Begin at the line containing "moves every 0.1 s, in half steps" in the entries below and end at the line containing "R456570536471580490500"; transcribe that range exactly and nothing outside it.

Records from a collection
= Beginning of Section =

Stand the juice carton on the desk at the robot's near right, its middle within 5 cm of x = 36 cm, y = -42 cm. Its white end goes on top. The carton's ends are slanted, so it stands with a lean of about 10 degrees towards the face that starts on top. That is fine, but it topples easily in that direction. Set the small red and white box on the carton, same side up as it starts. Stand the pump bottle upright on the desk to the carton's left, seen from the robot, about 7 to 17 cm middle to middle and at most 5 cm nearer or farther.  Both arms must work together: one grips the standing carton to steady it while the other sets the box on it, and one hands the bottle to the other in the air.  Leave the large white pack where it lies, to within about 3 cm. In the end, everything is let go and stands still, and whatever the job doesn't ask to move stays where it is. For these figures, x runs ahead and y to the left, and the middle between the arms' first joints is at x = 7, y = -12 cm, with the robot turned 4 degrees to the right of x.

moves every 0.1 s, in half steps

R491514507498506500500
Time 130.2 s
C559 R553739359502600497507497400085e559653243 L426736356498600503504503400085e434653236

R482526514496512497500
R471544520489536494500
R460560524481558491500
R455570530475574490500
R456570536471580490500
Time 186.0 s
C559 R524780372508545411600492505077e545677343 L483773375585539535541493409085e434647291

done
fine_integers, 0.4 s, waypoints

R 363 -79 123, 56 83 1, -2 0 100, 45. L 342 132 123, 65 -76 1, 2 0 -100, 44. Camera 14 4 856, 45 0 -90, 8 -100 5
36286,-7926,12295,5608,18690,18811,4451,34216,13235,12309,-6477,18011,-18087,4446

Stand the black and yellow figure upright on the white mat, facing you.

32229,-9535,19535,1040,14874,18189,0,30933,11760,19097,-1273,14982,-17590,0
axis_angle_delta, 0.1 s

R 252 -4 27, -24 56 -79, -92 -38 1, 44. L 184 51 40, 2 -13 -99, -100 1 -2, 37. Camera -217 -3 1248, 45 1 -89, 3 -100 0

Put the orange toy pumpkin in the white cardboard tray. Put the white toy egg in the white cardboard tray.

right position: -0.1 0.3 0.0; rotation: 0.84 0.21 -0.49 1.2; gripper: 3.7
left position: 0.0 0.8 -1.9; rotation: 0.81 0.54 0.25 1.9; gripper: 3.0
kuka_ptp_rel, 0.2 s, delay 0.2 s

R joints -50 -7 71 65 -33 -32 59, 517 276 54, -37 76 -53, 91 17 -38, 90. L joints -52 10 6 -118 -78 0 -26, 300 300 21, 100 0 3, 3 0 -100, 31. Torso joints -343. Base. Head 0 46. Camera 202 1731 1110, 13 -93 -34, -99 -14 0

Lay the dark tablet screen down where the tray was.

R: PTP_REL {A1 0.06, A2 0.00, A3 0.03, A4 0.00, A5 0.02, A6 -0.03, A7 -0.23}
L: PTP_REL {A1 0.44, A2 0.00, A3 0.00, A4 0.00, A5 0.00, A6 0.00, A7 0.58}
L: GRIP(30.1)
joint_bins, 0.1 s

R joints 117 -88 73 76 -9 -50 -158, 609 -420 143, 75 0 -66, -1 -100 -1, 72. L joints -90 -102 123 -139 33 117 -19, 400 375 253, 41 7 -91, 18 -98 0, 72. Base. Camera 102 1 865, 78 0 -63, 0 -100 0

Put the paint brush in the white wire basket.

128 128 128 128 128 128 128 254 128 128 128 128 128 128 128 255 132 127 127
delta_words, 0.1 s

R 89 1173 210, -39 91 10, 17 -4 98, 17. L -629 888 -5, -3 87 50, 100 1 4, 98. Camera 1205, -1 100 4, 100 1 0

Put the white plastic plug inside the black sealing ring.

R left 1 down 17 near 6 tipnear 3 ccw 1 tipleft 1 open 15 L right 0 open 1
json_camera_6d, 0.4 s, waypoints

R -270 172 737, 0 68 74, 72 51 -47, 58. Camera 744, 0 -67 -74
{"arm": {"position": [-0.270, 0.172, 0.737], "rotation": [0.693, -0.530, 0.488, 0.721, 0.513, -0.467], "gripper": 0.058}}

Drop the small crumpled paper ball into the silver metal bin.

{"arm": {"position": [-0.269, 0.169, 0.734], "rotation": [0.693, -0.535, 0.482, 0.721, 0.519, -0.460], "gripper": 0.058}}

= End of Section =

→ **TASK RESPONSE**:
moves every 0.1 s, in half steps

R491514507498506500500
Time 130.2 s
C559 R553739359502600497507497400085e559653243 L426736356498600503504503400085e434653236

R482526514496512497500
R471544520489536494500
R460560524481558491500
R455570530475574490500
R456570536471580490500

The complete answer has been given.